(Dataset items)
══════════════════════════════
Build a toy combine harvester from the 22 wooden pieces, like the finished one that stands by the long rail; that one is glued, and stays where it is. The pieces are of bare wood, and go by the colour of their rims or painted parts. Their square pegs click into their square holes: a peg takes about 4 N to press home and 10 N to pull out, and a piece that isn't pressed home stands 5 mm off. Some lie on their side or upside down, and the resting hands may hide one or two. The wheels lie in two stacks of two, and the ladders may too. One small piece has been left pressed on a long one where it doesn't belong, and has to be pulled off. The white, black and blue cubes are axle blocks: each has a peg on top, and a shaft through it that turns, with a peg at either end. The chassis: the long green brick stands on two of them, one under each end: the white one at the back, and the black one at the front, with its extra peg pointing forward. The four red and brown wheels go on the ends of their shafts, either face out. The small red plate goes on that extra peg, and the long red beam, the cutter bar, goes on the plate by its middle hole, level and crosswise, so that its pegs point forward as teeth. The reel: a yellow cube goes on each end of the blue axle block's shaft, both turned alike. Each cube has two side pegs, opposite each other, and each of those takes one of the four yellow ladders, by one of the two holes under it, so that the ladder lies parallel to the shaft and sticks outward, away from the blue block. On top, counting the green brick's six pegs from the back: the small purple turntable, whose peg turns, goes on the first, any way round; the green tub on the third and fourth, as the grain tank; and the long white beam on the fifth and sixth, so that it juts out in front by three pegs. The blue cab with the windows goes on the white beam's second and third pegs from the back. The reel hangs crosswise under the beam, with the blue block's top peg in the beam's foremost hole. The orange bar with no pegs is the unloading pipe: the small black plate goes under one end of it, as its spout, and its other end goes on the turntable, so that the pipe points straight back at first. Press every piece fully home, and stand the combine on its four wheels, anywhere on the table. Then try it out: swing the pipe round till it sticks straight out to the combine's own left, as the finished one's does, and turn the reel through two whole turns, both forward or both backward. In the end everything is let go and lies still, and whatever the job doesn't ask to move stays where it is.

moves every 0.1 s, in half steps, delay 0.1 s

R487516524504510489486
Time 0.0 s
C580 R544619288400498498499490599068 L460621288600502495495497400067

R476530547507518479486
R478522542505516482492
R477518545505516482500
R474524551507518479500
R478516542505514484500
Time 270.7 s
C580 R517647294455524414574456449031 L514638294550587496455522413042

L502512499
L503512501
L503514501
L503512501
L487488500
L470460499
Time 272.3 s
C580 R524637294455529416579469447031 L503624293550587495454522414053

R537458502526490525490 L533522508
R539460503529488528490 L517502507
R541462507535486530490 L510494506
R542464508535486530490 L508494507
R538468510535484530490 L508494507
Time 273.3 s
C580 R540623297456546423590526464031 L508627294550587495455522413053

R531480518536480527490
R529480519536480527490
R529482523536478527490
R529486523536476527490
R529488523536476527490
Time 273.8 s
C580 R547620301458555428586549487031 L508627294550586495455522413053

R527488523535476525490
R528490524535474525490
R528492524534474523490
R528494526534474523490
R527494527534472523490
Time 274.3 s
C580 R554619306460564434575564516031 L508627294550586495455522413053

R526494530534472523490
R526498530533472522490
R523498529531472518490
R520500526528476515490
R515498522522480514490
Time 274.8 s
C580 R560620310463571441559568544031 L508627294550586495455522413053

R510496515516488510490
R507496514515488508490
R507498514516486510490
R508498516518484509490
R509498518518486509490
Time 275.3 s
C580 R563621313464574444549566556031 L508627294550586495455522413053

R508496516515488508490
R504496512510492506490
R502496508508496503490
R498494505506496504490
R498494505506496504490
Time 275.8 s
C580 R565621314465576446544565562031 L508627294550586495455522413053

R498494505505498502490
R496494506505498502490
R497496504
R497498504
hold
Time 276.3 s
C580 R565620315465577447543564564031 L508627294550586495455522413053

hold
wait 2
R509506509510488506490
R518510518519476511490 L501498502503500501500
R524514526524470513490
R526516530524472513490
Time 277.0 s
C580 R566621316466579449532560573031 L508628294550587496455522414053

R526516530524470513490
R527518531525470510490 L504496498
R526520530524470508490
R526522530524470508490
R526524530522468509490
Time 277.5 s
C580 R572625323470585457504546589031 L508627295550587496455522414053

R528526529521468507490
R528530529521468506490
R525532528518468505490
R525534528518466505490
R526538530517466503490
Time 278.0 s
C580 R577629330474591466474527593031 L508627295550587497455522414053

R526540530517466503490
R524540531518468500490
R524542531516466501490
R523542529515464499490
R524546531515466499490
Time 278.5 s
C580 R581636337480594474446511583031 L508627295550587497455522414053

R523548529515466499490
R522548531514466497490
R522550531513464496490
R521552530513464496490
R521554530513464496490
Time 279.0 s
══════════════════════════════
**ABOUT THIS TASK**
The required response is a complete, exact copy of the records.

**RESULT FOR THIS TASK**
Build a toy combine harvester from the 22 wooden pieces, like the finished one that stands by the long rail; that one is glued, and stays where it is. The pieces are of bare wood, and go by the colour of their rims or painted parts. Their square pegs click into their square holes: a peg takes about 4 N to press home and 10 N to pull out, and a piece that isn't pressed home stands 5 mm off. Some lie on their side or upside down, and the resting hands may hide one or two. The wheels lie in two stacks of two, and the ladders may too. One small piece has been left pressed on a long one where it doesn't belong, and has to be pulled off. The white, black and blue cubes are axle blocks: each has a peg on top, and a shaft through it that turns, with a peg at either end. The chassis: the long green brick stands on two of them, one under each end: the white one at the back, and the black one at the front, with its extra peg pointing forward. The four red and brown wheels go on the ends of their shafts, either face out. The small red plate goes on that extra peg, and the long red beam, the cutter bar, goes on the plate by its middle hole, level and crosswise, so that its pegs point forward as teeth. The reel: a yellow cube goes on each end of the blue axle block's shaft, both turned alike. Each cube has two side pegs, opposite each other, and each of those takes one of the four yellow ladders, by one of the two holes under it, so that the ladder lies parallel to the shaft and sticks outward, away from the blue block. On top, counting the green brick's six pegs from the back: the small purple turntable, whose peg turns, goes on the first, any way round; the green tub on the third and fourth, as the grain tank; and the long white beam on the fifth and sixth, so that it juts out in front by three pegs. The blue cab with the windows goes on the white beam's second and third pegs from the back. The reel hangs crosswise under the beam, with the blue block's top peg in the beam's foremost hole. The orange bar with no pegs is the unloading pipe: the small black plate goes under one end of it, as its spout, and its other end goes on the turntable, so that the pipe points straight back at first. Press every piece fully home, and stand the combine on its four wheels, anywhere on the table. Then try it out: swing the pipe round till it sticks straight out to the combine's own left, as the finished one's does, and turn the reel through two whole turns, both forward or both backward. In the end everything is let go and lies still, and whatever the job doesn't ask to move stays where it is.

moves every 0.1 s, in half steps, delay 0.1 s

R487516524504510489486
Time 0.0 s
C580 R544619288400498498499490599068 L460621288600502495495497400067

R476530547507518479486
R478522542505516482492
R477518545505516482500
R474524551507518479500
R478516542505514484500
Time 270.7 s
C580 R517647294455524414574456449031 L514638294550587496455522413042

L502512499
L503512501
L503514501
L503512501
L487488500
L470460499
Time 272.3 s
C580 R524637294455529416579469447031 L503624293550587495454522414053

R537458502526490525490 L533522508
R539460503529488528490 L517502507
R541462507535486530490 L510494506
R542464508535486530490 L508494507
R538468510535484530490 L508494507
Time 273.3 s
C580 R540623297456546423590526464031 L508627294550587495455522413053

R531480518536480527490
R529480519536480527490
R529482523536478527490
R529486523536476527490
R529488523536476527490
Time 273.8 s
C580 R547620301458555428586549487031 L508627294550586495455522413053

R527488523535476525490
R528490524535474525490
R528492524534474523490
R528494526534474523490
R527494527534472523490
Time 274.3 s
C580 R554619306460564434575564516031 L508627294550586495455522413053

R526494530534472523490
R526498530533472522490
R523498529531472518490
R520500526528476515490
R515498522522480514490
Time 274.8 s
C580 R560620310463571441559568544031 L508627294550586495455522413053

R510496515516488510490
R507496514515488508490
R507498514516486510490
R508498516518484509490
R509498518518486509490
Time 275.3 s
C580 R563621313464574444549566556031 L508627294550586495455522413053

R508496516515488508490
R504496512510492506490
R502496508508496503490
R498494505506496504490
R498494505506496504490
Time 275.8 s
C580 R565621314465576446544565562031 L508627294550586495455522413053

R498494505505498502490
R496494506505498502490
R497496504
R497498504
hold
Time 276.3 s
C580 R565620315465577447543564564031 L508627294550586495455522413053

hold
wait 2
R509506509510488506490
R518510518519476511490 L501498502503500501500
R524514526524470513490
R526516530524472513490
Time 277.0 s
C580 R566621316466579449532560573031 L508628294550587496455522414053

R526516530524470513490
R527518531525470510490 L504496498
R526520530524470508490
R526522530524470508490
R526524530522468509490
Time 277.5 s
C580 R572625323470585457504546589031 L508627295550587496455522414053

R528526529521468507490
R528530529521468506490
R525532528518468505490
R525534528518466505490
R526538530517466503490
Time 278.0 s
C580 R577629330474591466474527593031 L508627295550587497455522414053

R526540530517466503490
R524540531518468500490
R524542531516466501490
R523542529515464499490
R524546531515466499490
Time 278.5 s
C580 R581636337480594474446511583031 L508627295550587497455522414053

R523548529515466499490
R522548531514466497490
R522550531513464496490
R521552530513464496490
R521554530513464496490
Time 279.0 s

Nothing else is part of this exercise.